Durante l’udienza il legale dell’associazione mondiale antidoping ha presentato un referto che risale al 2016, mai mostrato in precedenza, che dimostrerebbe l’inclinazione a valori alti dell’altoatesino. La difesa del marciatore azzurro ha duramente contestato il documento, poichè presentato in una fase avanzata del procedimento.
«Alex e Donati meritano verità e giustizia», ha detto il legale dell’ex marciatore, avv. Gerhard Brandstaetter. «Sono state perpetrate ai danni di questi signori delle ingiustizie che hanno rilevanza penale a loro volta». L’allenatore Sandro Donati anche in questa udienza è rimasto a fianco di Alex.

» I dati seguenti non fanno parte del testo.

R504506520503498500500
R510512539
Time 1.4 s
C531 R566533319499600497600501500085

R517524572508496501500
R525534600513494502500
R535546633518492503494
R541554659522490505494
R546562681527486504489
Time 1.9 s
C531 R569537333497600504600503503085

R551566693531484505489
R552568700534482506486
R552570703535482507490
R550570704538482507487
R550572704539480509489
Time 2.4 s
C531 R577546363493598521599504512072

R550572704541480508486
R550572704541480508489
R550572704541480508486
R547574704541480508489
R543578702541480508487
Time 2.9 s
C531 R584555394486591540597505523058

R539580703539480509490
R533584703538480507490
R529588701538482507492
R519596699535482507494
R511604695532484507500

«Questa vicenda - ha commentato - sarà un punto di riferimento dal quale inizierà una nuova discussione ed il sistema antidoping dovrà cambiare profondamente. Si tratta di un sistema medievale che non garantisce gli atleti». «Se si arriva alla fine - ha aggiunto - io chiederò il risarcimento. Io dirò tutto, se qualcuno non mi mette una pistola in bocca prima, spiegherò tutto». La parola fine, il traguardo della 50 chilometri, per il momento sembra ancora lontano e alcune domande forse resteranno per sempre senza risposta.